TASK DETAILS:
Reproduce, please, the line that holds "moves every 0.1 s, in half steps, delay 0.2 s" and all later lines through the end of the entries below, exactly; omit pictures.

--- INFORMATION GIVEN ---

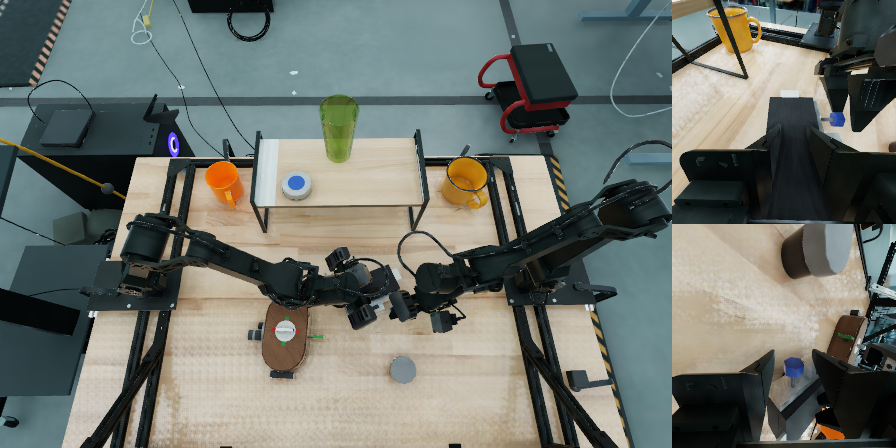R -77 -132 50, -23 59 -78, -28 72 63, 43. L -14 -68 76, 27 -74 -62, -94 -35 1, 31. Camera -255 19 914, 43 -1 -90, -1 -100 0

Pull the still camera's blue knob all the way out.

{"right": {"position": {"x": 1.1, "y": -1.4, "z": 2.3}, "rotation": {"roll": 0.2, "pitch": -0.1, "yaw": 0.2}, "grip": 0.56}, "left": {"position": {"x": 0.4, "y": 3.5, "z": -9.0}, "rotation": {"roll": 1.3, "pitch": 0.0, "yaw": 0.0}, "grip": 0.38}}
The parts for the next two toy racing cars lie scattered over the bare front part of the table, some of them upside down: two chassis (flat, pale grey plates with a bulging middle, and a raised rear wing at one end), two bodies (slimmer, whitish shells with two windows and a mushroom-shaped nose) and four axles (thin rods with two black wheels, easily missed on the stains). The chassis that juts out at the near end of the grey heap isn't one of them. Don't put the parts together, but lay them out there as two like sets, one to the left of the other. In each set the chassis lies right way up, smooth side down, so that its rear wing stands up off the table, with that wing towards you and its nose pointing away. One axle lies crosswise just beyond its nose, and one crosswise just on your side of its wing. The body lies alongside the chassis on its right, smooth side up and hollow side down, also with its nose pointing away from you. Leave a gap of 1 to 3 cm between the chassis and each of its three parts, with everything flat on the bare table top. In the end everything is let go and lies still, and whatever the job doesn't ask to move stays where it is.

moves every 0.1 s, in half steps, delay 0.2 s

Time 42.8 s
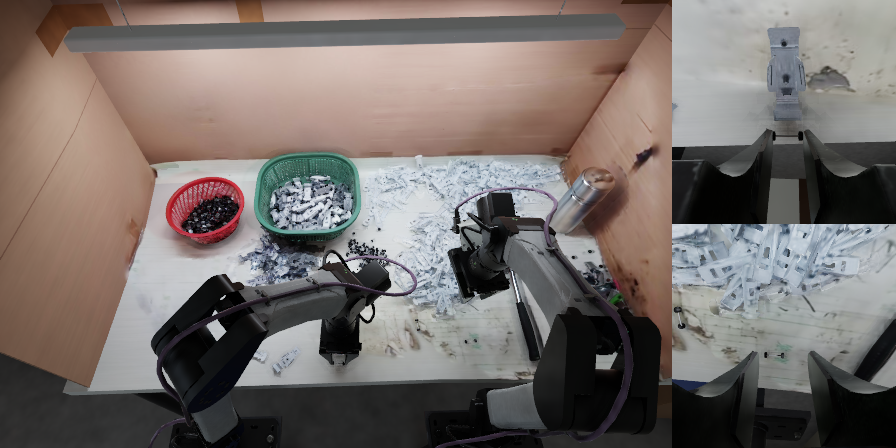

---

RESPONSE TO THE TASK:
moves every 0.1 s, in half steps, delay 0.2 s

Time 42.8 s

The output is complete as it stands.